Almost 25 years later, I do worse things on a monthly and perhaps weekly basis. Recently, pulling out of a narrow parking spot at the grocery store, I sensed that I was too close to the car beside me, heard the brief grinding of metal on metal, and, without consciously deciding to—really, with just an instinct that I didn’t have time to deal with this, whatever this was—kept driving. Last week, I looked out my living-room window, saw a neighbor I’m not fond of, a woman in her 60s, walking past, noticed that she was wearing a cast on her left arm, and thought, Good. I then scolded myself, but again, that first reaction—it was so sincere. Both of these episodes would have been inconceivable when I was in college. And at this point, my most egregious crimes are probably those I rarely fault myself for: eating shrimp harvested by slave labor, wearing shirts made by children in other countries. As with buying products from Pangaea, I sort of know how such things reach me and sort of don’t. I intend, as I suspect most people do, to be moral, but when in the day am I supposed to research ethical sourcing of coffee grounds, and am I really expected to pay four times as much for them?

Are the Woleys good and bad in the same proportions that I am, but the vastness of their wealth makes the consequences of their choices more dramatic? That Bryan is cold-blooded in his business dealings seems hard to dispute—Pangaea has indeed destroyed not only countless mom-and-pop stores but also large corporations and tiny third-party sellers—and I don’t know if this means that he once was decent and became cruel or that he was always cruel but not cruel to me, because of my proximity to his wife and children. His obsession with pleasing customers is well documented, but does he not realize that surely some of his customers and his employees are the same people? Does he ever lie awake at night and think, How the fuck did I arrive at this point? Is it relevant that, in my bed in Rockford, Illinois, I often lie awake at night and think, How the fuck did I arrive at this point?

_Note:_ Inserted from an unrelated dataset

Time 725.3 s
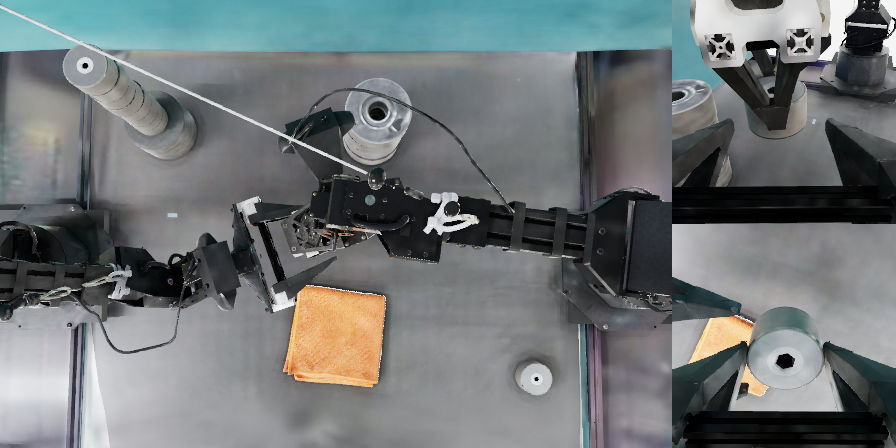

In the divorce settlement, Diane received $40 billion, which she has been giving away with notable efficiency. I doubt that either Bryan or Sophie remembers me at all, but from time to time, I wonder if Diane does; I suspect that she might, though not vividly. Then I wonder if she’s ever looked me up online, which seems even less likely. When I was their babysitter, I assumed that she’d finished her dissertation by the time she gave birth to Emily, but I later learned, in one of the few-and-far-between magazine features the Woleys cooperated with, that she hadn’t earned her doctorate until 2000. As far as I can tell, she never did anything with the degree, and I have no idea if the immensity of Pangaea, the immensity of being Bryan Woley’s wife, precluded her ability to be anything other than a philanthropist, rendering her own goals ridiculous, almost stunty. Or maybe, at least for a while, she found satisfaction in motherhood, marriage, being the private yin to his outward yang. Or maybe she is other things, and it’s just not visible.

Certainly not everyone who gets a Ph.D. goes on to become a professor, and I don’t know if Diane wanted to or not. In imagining that perhaps she finds her fortune burdensome, I might be letting her off far too easily; it could be that she relishes the power such wealth provides. And yet I cannot help wondering this most of all: if my life of department meetings and strip-mall takeout and a mortgage—my ordinary life—would make her jealous.